Android Store-apps toevoegen aan Microsoft Intune

Voordat u een app toewijst aan een apparaat of een groep gebruikers, moet u de app eerst toevoegen aan Microsoft Intune.

Een app toevoegen

U kunt als volgt een Android Store-app toevoegen aan Intune vanuit de portal:

  1. Meld u aan bij het Microsoft Intune-beheercentrum.
  2. Selecteer Apps>Alle apps>Toevoegen.
  3. Selecteer in het deelvenster App-type selecteren onder de beschikbare typen Store-appsde optie Android Store-app.
  4. Klik op Selecteren.
    De stappen app toevoegen worden weergegeven.
  5. Als u de app-gegevens voor de Android-app wilt configureren, gaat u naar de Google Play Store en zoekt u naar de app die u wilt implementeren. De app-pagina weergeven en de details van de app noteren.
  6. Voeg op de pagina App-informatie de app-details toe:
    • Naam: voer de naam van de app in zoals deze moet worden weergegeven in de bedrijfsportal. Zorg ervoor dat elke app-naam die u gebruikt uniek is. Als een app-naam wordt gedupliceerd, wordt er slechts één naam weergegeven voor gebruikers in de bedrijfsportal.
    • Beschrijving: voer een beschrijving in voor de app. Deze beschrijving wordt weergegeven voor gebruikers in de bedrijfsportal.
    • Uitgever: voer de naam in van de uitgever van de app.
    • URL appstore: voer de URL van de app store in van de app die u wilt maken.
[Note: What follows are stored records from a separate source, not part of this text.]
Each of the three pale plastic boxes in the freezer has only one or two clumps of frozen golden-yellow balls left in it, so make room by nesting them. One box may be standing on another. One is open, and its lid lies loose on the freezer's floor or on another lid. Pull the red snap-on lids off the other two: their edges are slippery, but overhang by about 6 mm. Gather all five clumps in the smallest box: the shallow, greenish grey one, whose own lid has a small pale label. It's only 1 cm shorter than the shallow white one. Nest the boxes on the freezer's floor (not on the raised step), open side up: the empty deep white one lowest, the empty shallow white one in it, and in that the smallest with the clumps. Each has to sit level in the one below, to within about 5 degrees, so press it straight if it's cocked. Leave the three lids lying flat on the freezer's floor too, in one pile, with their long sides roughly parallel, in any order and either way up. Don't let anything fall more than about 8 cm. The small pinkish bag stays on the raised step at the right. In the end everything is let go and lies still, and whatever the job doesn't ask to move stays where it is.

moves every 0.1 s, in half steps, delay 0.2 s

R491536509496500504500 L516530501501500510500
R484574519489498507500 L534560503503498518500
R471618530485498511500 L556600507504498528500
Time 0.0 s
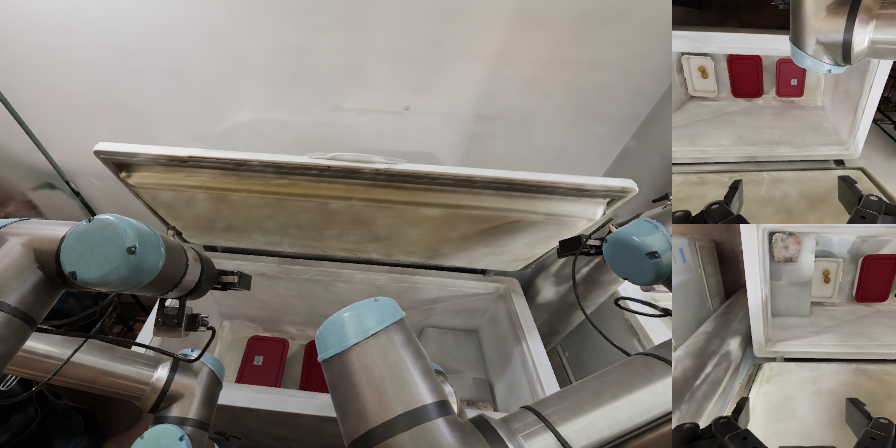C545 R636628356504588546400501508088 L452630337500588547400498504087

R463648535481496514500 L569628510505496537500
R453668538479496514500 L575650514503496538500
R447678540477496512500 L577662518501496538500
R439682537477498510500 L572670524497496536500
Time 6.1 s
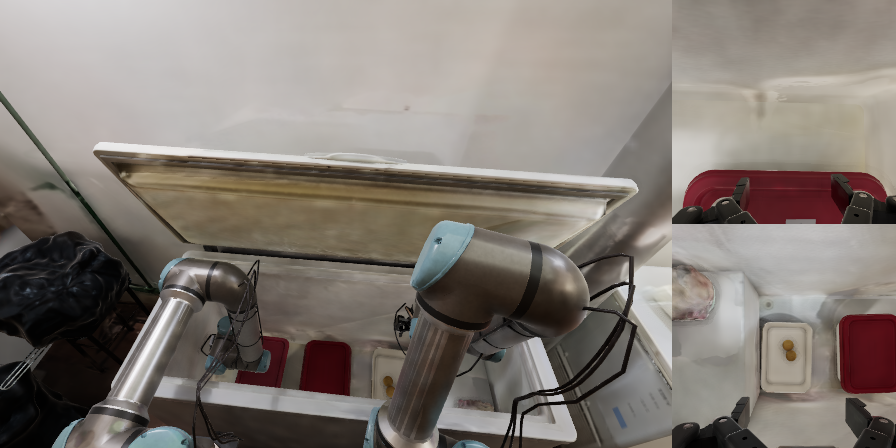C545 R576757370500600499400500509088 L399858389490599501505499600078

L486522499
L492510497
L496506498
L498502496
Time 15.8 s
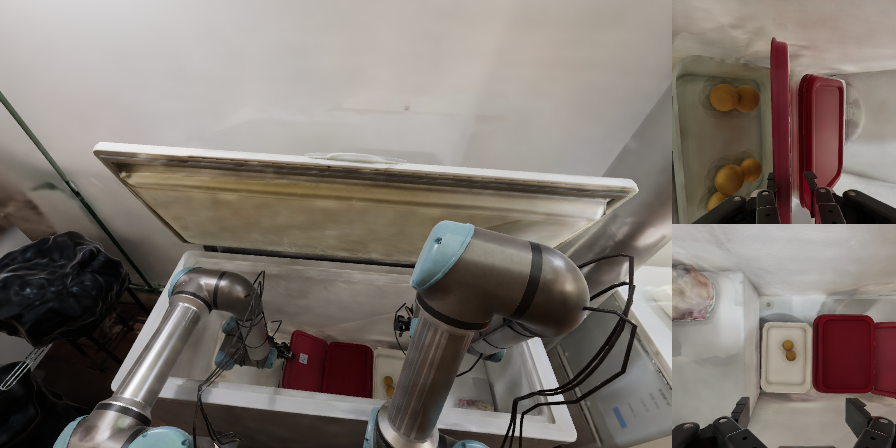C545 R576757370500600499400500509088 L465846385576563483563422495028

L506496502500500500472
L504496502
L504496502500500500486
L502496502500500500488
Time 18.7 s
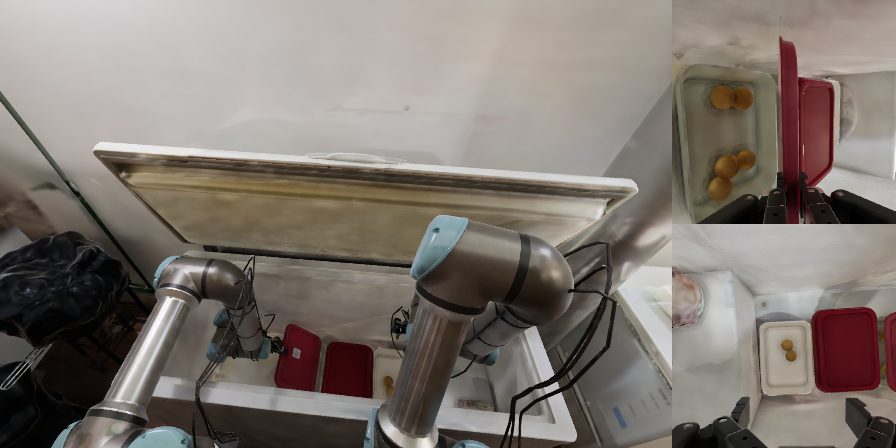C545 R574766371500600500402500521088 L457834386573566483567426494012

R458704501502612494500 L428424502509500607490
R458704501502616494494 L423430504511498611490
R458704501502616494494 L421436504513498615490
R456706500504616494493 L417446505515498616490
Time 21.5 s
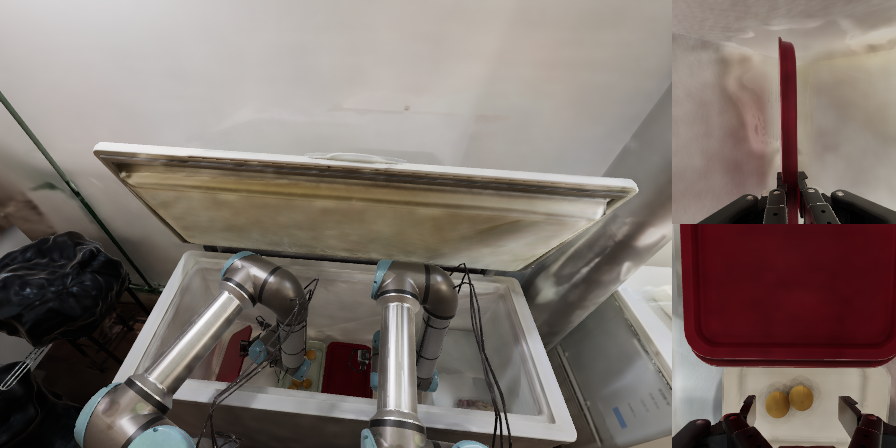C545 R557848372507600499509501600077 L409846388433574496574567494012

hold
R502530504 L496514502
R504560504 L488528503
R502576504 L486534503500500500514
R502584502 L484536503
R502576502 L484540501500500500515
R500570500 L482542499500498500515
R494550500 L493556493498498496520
Gebruik de URL van de app-pagina wanneer de details van de app worden weergegeven in de Store.
    • Minimaal besturingssysteem: selecteer in de lijst de vroegste versie van het besturingssysteem waarop de app kan worden geïnstalleerd. Als u de app toewijst aan een apparaat met een eerder besturingssysteem, wordt deze niet geïnstalleerd.
    • Categorie: selecteer optioneel een of meer van de ingebouwde app-categorieën of een categorie die u hebt gemaakt. Hierdoor kunnen gebruikers de app gemakkelijker vinden wanneer ze door de bedrijfsportal bladeren.
    • Dit weergeven als een aanbevolen app in de Bedrijfsportal: selecteer deze optie om het app-pakket prominent weer te geven op de hoofdpagina van de bedrijfsportal wanneer gebruikers naar apps bladeren. Is van toepassing op apps die zijn geïmplementeerd met de intentie Beschikbaar.
    • Informatie-URL: voer eventueel de URL in van een website die informatie over deze app bevat. De URL wordt weergegeven voor gebruikers in de bedrijfsportal.
    • Privacy-URL: voer optioneel de URL in van een website die privacyinformatie voor deze app bevat. De URL wordt weergegeven voor gebruikers in de bedrijfsportal.
    • Ontwikkelaar: voer optioneel de naam van de app-ontwikkelaar in.
    • Eigenaar: voer optioneel een naam in voor de eigenaar van deze app, bijvoorbeeld hr-afdeling.
    • Notities: voer desgewenst eventuele notities in die u aan deze app wilt koppelen.
    • Logo: upload optioneel een pictogram dat aan de app wordt gekoppeld. Dit pictogram wordt weergegeven met de app wanneer gebruikers door de bedrijfsportal bladeren.
  7. Klik op Volgende om de pagina Bereiktags weer te geven.
  8. Klik op Bereiktags selecteren om desgewenst bereiktags toe te voegen voor de app. Zie Op rollen gebaseerd toegangsbeheer (RBAC) en bereiktags gebruiken voor gedistribueerde IT voor meer informatie.
  9. Klik op Volgende om de pagina Toewijzingen weer te geven.
  10. Selecteer de groepstoewijzingen voor de app. Zie Groepen toevoegen om gebruikers en apparaten te organiseren voor meer informatie.
  11. Klik op Volgende om de pagina Controleren en maken weer te geven. Controleer de waarden en instellingen die u hebt ingevoerd voor de app.
  12. Wanneer u klaar bent, klikt u op Maken om de app toe te voegen aan Intune.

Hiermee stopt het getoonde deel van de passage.